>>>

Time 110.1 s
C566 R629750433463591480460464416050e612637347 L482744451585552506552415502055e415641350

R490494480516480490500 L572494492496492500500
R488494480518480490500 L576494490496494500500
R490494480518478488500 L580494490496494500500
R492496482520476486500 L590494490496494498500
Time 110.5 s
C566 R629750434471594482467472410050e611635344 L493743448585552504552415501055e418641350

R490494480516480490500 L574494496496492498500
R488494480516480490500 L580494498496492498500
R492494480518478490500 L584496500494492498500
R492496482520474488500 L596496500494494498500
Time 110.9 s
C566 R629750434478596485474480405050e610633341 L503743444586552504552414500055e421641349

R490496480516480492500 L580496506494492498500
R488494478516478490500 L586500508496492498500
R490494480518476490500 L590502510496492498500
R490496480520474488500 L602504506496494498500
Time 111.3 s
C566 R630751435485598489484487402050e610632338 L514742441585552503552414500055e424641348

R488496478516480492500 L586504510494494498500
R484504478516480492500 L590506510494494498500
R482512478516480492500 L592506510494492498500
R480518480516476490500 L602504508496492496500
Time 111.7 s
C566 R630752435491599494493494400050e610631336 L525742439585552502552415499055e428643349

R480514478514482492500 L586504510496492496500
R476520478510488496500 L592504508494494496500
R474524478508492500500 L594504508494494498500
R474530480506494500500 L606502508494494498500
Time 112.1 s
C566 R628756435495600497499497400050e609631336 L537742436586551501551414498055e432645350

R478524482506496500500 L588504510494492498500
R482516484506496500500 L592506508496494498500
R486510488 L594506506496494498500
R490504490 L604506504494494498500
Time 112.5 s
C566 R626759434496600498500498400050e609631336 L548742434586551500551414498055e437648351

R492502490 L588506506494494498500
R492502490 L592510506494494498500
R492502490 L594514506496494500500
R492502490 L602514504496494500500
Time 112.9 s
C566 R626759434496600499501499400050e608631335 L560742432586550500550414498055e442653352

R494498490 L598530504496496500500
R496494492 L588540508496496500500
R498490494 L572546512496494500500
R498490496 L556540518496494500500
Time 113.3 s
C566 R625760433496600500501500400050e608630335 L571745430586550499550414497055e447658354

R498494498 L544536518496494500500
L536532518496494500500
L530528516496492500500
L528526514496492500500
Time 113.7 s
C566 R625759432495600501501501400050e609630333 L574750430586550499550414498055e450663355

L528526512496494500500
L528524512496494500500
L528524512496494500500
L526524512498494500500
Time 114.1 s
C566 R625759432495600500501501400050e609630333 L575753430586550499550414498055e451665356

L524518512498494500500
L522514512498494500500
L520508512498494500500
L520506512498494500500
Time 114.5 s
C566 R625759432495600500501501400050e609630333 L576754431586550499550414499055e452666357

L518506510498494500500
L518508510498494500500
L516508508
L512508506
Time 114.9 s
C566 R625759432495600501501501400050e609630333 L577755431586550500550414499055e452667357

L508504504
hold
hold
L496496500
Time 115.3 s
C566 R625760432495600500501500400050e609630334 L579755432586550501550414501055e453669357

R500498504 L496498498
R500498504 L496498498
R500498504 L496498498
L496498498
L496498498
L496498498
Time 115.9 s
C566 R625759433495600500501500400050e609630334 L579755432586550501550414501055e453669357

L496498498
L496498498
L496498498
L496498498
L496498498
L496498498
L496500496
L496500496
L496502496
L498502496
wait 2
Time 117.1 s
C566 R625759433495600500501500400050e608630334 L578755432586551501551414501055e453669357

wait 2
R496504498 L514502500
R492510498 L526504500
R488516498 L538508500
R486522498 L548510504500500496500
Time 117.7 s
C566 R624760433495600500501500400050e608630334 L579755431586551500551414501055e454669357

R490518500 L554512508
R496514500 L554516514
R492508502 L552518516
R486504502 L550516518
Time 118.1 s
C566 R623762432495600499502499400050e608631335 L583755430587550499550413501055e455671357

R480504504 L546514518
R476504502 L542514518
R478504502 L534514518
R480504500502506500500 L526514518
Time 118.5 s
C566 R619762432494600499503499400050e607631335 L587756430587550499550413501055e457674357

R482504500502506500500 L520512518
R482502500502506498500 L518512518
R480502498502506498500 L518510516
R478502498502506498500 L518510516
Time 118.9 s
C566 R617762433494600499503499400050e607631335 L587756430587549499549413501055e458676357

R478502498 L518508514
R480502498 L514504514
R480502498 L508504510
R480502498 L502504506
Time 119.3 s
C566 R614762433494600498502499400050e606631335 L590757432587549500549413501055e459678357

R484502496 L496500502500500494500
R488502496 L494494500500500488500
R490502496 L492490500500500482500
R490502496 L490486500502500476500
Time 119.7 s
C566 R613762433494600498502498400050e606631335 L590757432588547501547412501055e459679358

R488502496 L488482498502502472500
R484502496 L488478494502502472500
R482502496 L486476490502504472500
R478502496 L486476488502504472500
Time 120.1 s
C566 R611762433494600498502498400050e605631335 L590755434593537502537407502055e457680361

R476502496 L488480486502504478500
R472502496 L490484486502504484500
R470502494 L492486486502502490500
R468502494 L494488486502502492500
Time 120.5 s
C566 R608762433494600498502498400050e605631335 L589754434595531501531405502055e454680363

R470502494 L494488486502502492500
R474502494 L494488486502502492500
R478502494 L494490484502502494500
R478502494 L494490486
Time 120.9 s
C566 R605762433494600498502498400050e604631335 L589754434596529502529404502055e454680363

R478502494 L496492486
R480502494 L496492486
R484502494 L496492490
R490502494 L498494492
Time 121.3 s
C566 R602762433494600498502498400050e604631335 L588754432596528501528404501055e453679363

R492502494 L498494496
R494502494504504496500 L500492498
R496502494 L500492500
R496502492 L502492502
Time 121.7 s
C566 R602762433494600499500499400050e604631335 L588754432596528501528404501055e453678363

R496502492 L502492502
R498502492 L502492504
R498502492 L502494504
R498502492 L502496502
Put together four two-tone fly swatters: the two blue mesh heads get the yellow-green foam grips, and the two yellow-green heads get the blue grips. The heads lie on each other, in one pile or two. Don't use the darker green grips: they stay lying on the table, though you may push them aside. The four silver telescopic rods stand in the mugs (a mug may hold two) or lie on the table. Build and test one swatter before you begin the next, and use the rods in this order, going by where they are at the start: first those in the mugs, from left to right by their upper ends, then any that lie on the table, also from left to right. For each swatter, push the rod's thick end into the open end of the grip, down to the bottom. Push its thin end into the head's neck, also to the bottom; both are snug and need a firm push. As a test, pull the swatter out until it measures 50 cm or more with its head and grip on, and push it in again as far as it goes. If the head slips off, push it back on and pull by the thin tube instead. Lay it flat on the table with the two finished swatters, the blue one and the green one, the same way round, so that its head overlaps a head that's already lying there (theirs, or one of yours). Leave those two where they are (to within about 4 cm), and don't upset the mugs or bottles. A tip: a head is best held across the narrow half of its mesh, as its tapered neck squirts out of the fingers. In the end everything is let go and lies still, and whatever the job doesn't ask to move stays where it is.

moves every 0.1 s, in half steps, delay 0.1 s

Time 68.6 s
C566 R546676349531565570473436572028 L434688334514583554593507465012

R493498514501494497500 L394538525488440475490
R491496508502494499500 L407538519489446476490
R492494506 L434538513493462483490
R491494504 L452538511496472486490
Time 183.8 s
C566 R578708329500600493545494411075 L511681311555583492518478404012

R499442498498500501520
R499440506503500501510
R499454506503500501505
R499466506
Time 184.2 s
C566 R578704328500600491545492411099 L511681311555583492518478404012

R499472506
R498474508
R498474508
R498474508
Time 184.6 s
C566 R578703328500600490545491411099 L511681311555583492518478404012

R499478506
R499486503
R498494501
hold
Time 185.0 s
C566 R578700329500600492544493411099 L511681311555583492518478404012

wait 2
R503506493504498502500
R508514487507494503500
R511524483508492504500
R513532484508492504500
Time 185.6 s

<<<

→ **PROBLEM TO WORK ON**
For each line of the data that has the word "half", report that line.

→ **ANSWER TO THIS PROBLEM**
Put together four two-tone fly swatters: the two blue mesh heads get the yellow-green foam grips, and the two yellow-green heads get the blue grips. The heads lie on each other, in one pile or two. Don't use the darker green grips: they stay lying on the table, though you may push them aside. The four silver telescopic rods stand in the mugs (a mug may hold two) or lie on the table. Build and test one swatter before you begin the next, and use the rods in this order, going by where they are at the start: first those in the mugs, from left to right by their upper ends, then any that lie on the table, also from left to right. For each swatter, push the rod's thick end into the open end of the grip, down to the bottom. Push its thin end into the head's neck, also to the bottom; both are snug and need a firm push. As a test, pull the swatter out until it measures 50 cm or more with its head and grip on, and push it in again as far as it goes. If the head slips off, push it back on and pull by the thin tube instead. Lay it flat on the table with the two finished swatters, the blue one and the green one, the same way round, so that its head overlaps a head that's already lying there (theirs, or one of yours). Leave those two where they are (to within about 4 cm), and don't upset the mugs or bottles. A tip: a head is best held across the narrow half of its mesh, as its tapered neck squirts out of the fingers. In the end everything is let go and lies still, and whatever the job doesn't ask to move stays where it is.
moves every 0.1 s, in half steps, delay 0.1 s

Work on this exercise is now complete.